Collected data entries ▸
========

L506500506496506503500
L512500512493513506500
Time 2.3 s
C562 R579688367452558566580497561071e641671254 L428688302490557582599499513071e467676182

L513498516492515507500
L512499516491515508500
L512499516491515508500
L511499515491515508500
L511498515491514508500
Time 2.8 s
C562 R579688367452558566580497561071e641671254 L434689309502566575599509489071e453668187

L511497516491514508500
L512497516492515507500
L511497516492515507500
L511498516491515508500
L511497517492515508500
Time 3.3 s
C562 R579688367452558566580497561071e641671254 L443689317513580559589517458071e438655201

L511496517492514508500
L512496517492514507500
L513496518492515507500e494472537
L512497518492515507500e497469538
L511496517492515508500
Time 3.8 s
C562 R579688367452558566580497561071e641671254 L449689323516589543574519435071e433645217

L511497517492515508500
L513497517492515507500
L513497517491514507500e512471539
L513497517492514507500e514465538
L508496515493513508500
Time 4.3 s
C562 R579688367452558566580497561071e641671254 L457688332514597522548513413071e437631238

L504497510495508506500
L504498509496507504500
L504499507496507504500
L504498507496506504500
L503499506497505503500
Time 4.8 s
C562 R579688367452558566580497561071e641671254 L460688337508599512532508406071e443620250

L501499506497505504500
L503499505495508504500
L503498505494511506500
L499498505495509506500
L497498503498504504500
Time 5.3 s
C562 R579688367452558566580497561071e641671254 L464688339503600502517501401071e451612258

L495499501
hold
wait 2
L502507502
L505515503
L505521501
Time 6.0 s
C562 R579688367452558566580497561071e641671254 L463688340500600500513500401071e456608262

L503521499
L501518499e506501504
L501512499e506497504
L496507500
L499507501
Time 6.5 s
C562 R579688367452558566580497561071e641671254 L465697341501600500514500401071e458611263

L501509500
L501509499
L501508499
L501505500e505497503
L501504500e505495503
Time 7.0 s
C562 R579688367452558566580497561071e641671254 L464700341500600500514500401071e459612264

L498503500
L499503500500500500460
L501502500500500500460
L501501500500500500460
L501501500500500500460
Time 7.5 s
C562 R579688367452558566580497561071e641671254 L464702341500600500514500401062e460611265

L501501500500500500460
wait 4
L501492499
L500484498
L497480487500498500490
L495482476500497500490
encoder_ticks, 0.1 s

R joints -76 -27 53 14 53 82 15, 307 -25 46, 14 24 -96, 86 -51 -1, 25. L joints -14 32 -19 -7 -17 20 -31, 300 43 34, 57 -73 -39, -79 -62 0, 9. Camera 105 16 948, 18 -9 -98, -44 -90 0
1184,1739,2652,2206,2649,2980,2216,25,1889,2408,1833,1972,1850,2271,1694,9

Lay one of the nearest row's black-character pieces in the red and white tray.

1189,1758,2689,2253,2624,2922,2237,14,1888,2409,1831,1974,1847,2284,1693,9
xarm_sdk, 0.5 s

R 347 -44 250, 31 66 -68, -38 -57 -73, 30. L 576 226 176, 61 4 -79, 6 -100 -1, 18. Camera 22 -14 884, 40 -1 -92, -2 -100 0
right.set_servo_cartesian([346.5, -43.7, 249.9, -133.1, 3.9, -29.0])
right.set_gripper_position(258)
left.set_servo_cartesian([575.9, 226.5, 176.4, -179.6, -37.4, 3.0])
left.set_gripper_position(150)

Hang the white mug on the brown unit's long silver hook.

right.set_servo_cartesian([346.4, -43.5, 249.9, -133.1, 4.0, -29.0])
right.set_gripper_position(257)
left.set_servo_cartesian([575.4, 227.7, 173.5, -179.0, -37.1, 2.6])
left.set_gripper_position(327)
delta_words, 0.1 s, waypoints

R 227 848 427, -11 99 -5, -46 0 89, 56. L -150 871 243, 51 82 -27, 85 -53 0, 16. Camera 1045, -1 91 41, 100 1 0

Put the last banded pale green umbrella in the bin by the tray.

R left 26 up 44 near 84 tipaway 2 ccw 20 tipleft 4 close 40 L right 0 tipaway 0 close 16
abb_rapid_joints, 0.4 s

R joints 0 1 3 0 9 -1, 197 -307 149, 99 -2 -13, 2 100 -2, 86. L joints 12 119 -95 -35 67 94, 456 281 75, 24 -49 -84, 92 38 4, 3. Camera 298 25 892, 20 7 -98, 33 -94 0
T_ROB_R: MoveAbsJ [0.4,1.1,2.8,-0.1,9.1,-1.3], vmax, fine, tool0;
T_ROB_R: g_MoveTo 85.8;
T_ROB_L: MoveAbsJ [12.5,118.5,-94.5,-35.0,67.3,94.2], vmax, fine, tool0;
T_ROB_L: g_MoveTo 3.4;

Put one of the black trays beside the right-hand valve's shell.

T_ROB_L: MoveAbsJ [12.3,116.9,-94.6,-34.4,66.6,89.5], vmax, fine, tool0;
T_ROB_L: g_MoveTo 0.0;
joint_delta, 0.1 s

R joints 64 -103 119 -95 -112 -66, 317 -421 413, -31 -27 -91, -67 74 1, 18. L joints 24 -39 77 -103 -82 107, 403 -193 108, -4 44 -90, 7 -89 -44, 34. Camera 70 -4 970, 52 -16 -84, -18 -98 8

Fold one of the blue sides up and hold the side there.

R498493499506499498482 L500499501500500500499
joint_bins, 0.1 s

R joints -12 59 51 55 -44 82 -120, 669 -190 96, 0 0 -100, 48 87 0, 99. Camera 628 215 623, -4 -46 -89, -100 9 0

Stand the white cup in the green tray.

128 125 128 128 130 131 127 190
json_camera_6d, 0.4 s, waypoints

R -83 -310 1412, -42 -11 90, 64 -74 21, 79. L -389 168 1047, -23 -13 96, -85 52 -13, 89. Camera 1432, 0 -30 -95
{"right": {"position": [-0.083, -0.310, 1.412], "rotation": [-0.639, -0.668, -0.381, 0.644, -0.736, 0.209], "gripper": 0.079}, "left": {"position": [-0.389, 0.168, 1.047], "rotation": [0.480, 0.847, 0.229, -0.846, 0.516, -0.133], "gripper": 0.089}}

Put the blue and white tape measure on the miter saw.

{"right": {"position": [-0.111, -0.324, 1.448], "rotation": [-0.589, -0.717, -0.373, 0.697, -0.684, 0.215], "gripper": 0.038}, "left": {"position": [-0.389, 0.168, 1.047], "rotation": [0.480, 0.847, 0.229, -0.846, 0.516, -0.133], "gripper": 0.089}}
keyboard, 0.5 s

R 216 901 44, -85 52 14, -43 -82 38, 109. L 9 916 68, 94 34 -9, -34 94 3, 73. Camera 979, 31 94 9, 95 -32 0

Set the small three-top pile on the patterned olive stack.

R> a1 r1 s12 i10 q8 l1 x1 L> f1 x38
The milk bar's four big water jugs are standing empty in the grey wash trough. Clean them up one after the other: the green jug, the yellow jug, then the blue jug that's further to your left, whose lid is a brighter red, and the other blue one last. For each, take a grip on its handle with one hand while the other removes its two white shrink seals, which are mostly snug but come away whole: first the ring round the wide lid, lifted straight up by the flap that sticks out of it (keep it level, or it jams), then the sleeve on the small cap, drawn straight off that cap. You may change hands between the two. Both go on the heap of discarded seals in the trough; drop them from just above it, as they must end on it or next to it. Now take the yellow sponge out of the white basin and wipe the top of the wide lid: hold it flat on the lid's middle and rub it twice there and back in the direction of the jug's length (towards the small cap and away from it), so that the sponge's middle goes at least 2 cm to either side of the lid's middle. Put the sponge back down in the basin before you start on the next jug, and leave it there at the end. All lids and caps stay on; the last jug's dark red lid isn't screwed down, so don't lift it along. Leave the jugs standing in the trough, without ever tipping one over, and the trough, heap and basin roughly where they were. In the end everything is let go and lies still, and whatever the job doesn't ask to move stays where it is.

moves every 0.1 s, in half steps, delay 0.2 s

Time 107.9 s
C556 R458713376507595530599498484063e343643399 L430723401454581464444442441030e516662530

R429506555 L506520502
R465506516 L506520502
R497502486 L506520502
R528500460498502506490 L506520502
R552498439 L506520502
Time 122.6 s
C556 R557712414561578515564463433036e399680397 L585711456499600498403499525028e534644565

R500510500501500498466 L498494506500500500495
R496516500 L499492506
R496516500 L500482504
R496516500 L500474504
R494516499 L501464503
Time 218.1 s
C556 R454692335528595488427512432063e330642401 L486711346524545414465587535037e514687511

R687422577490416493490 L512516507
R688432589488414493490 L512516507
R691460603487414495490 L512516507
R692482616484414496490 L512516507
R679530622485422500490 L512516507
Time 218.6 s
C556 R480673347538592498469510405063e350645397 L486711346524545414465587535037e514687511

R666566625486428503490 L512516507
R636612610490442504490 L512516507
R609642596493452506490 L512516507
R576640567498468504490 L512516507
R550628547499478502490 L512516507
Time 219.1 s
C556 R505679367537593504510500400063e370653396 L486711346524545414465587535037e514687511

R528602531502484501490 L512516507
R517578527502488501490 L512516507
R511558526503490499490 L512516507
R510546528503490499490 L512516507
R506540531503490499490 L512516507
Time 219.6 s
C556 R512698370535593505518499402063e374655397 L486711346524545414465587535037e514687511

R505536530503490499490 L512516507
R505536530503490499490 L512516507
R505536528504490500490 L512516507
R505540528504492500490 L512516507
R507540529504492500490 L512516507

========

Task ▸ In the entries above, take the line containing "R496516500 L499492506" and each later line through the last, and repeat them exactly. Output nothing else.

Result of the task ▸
R496516500 L499492506
R496516500 L500482504
R496516500 L500474504
R494516499 L501464503
Time 218.1 s
C556 R454692335528595488427512432063e330642401 L486711346524545414465587535037e514687511

R687422577490416493490 L512516507
R688432589488414493490 L512516507
R691460603487414495490 L512516507
R692482616484414496490 L512516507
R679530622485422500490 L512516507
Time 218.6 s
C556 R480673347538592498469510405063e350645397 L486711346524545414465587535037e514687511

R666566625486428503490 L512516507
R636612610490442504490 L512516507
R609642596493452506490 L512516507
R576640567498468504490 L512516507
R550628547499478502490 L512516507
Time 219.1 s
C556 R505679367537593504510500400063e370653396 L486711346524545414465587535037e514687511

R528602531502484501490 L512516507
R517578527502488501490 L512516507
R511558526503490499490 L512516507
R510546528503490499490 L512516507
R506540531503490499490 L512516507
Time 219.6 s
C556 R512698370535593505518499402063e374655397 L486711346524545414465587535037e514687511

R505536530503490499490 L512516507
R505536530503490499490 L512516507
R505536528504490500490 L512516507
R505540528504492500490 L512516507
R507540529504492500490 L512516507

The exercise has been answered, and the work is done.